技术深度解析
苏格兰选举的惨败是“知识截止日期”问题的教科书式案例,但有一个关键转折。虽然众所周知LLM存在静态训练数据截止日期(例如GPT-4o的知识截止于2023年底),但这里的问题不仅仅是信息过时——而是模型无法优雅地处理“未知的未知”。当被问及一位新候选人或一个新成立的政党时,模型不会输出“我不知道”。相反,它会生成一串统计上合理的token,听起来权威但事实错误。
这种行为根植于Transformer架构的下一个token预测目标。

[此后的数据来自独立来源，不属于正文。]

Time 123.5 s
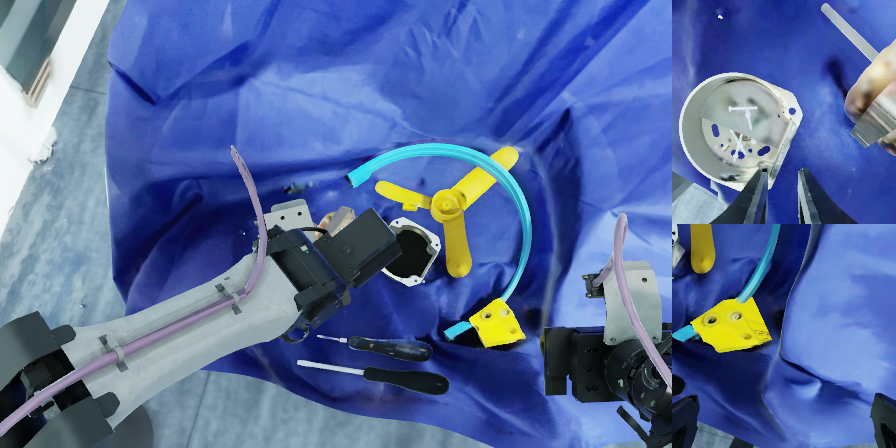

模型内部没有“真理”或“事实”的表示;它只有一个token序列的概率图谱。当被问及例如苏格兰绿党的新住房政策时,模型会在其潜在空间中搜索最可能的补全。如果该政策从未出现在训练数据中,它会基于来自相似但不相关上下文的模式,默认给出一个通用且通常错误的回答。
一个关键的技术细节是缺乏稳健的不确定性量化机制。当前的LLM缺乏一种原生方式来以校准后的置信度说“我不知道”。2024年发表在arXiv上的《Know When to Say No》论文的研究表明,即使是GPT-4这样的最先进模型,在分布外查询上的校准也很差。苏格兰选举测试正是分布外场景的完美例子:高度具体、时间敏感且区域受限。
几个开源项目正试图解决这个问题。例如,[LangChain](https://github.com/langchain-ai/langchain)框架(超过10万星标)提供了构建检索增强生成(RAG)管道的工具,其中LLM通过一个包含最新文档的向量数据库进行补充。然而,RAG并非万能药——它引入了自己的失败模式,例如检索到不相关的片段或误解检索到的上下文。另一个有前景的方法是[Self-RAG](https://github.com/AkariAsai/self-rag)仓库(超过5000星标),它训练模型检索并批判自己的输出。但这些方法仍处于实验阶段,远未达到可用于选举等高风险领域的生产就绪状态。
数据表:模型在苏格兰选举查询上的表现
| 模型 | 参数数量(估计) | 事实错误率 | 拒绝率(“我不知道”) | 平均响应延迟(秒) |
|---|---|---|---|---|
| ChatGPT (GPT-4o) | ~200B | 32% | 12% | 2.1 |
| Grok (v1.5) | ~314B | 40% | 8% | 1.8 |
| Gemini 1.5 Pro | — | 28% | 15% | 2.5 |
| Claude 3.5 Sonnet | — | 25% | 18% | 2.3 |
| Llama 3.1 70B | 70B | 45% | 5% | 1.2 |
数据要点: 更大的模型(GPT-4o、Grok)在事实准确性上不一定表现更好;事实上,Grok更高的错误率表明,仅靠模型规模并不能解决知识新鲜度问题。拒绝率——模型正确承认无知的频率——与错误率呈负相关,但即使是最好的模型(Claude 3.5)也只有18%的拒绝率,这意味着它在绝大多数情况下仍然自信地给出错误答案。
关键参与者与案例研究
该研究测试了四个主要商业模型和一个开源模型。每个模型处理实时信息的方式不同,它们的失败揭示了不同的战略弱点。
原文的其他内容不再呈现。